Hi Chris, I think the main issue I have with the library implementation and interface really comes down to a different perspective on portability and extensibility. Perfect portability would be great (well, maybe not, if nothing else it would be boring :-) but in the absence of that, interoperability and ease of porting are better. Also porting of libraries, porting of applications and porting of entire systems are different things, as I'm sure you are aware. The trade offs involved in any given "port" may be quite different - some service providing app that needs to provide services over some form of channel *should* make relatively few demands on the channel but the actual channel(s) it uses on a particular platform, occupying a particular place in a particular larger system may be quite different from those it uses in a different deployment environment. Ideally the set of channels supported should be able to be easily selected/extended at compile and/or runtime (ie. in some cases tuning/compiling for a very specific environment is necessary and in some cases very broad interoperability at runtime is necessary). With that perspective in mind maybe I'll make slightly more sense?
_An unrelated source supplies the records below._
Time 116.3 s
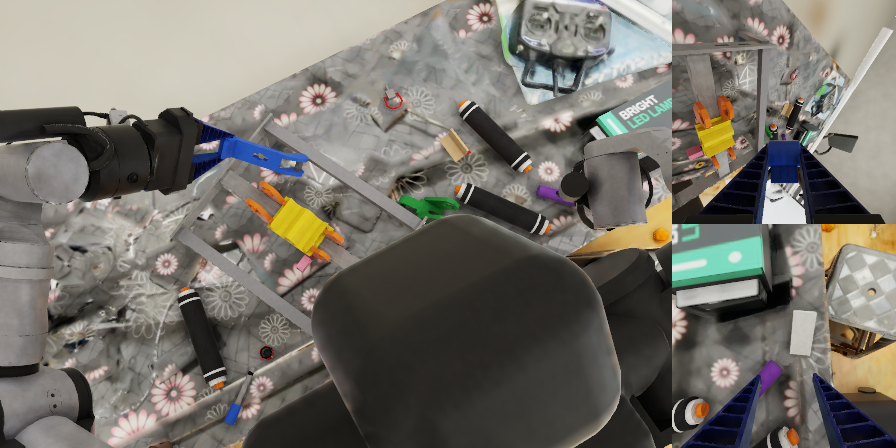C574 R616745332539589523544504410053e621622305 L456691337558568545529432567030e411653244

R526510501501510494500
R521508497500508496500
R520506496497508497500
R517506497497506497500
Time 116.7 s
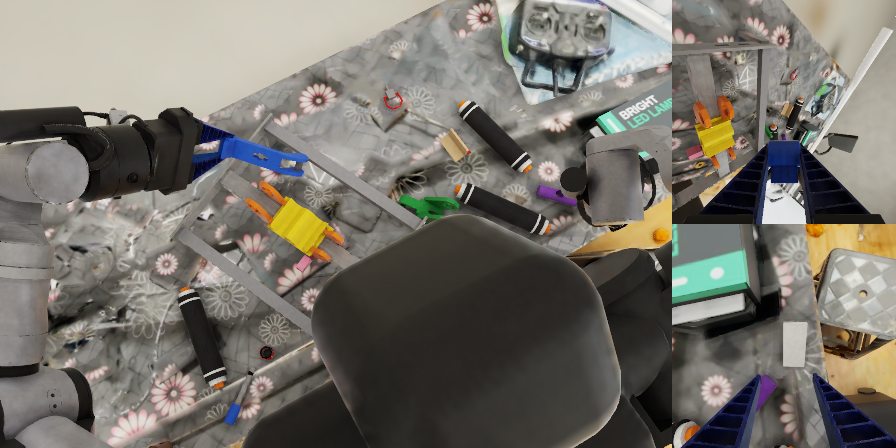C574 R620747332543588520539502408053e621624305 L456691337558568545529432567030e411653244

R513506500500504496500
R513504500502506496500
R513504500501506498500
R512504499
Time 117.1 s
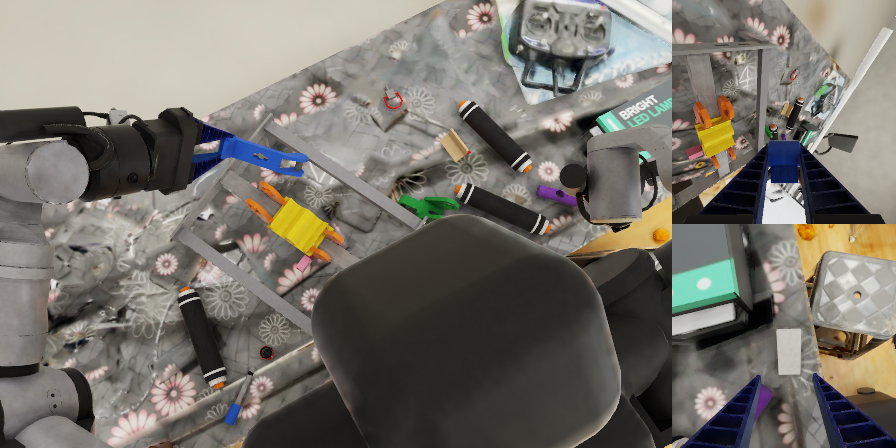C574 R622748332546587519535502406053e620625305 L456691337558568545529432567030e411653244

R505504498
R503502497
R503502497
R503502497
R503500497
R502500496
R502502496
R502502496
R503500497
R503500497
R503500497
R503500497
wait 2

Christopher Kohlhoff wrote:
This is not consistent with the goal of portability. As I mentioned in the "reactor versus proactor" thread, the proactor is a more portable pattern than the reactor. In the longer term I'm not averse to allowing a reactor abstraction to become part of some secondary public interface, where the restricted portability is explicitly noted.
I see no reason why a reactive interface can't be implemented on top of an async completion notification based system - in fact this is rather common within the OS itself, or as an optional layer/lib in an embedded kernel/rtos. All you need is a receive buffer managed by the lib that notifies when it goes non-empty (edge) or while non-empty (level) - obviously there are a variety of trade offs about buffer size/number of pending buffers etc to consider. Transmit is similar - claim to be ready for transmit while there are less than N lib managed requests not yet completed.
There's no reason why, in principle, policy-driven services could not be added to allow further customisation. But these would be inherently non-portable, and so would only be part of some secondary public interface.
I disagree that all of these would be non-portable. I'm not sure what you mean by "secondary public interface" but if it is a public interface I'm happy - I just don't want all policy hidden in detail or worse yet rejected from the lib altogether because of a lack of portability. This is because I need *portability* but not in the same sense/at the same level we are talking about here. Perhaps "adaptability" would be a better term for what I am after.
I would like to see the aspects of a socket that have nothing to do with reading/writing better separated, as this would make for a more consistent interface for other forms of I/O such as pipes, message queues etc as well as files.
For stream-oriented I/O, this separation is presented in the form of the Stream concept. This concept is implemented by stream_socket, ssl::stream, buffered_read_stream and so on. It would be implemented by a hypothetical pipe class.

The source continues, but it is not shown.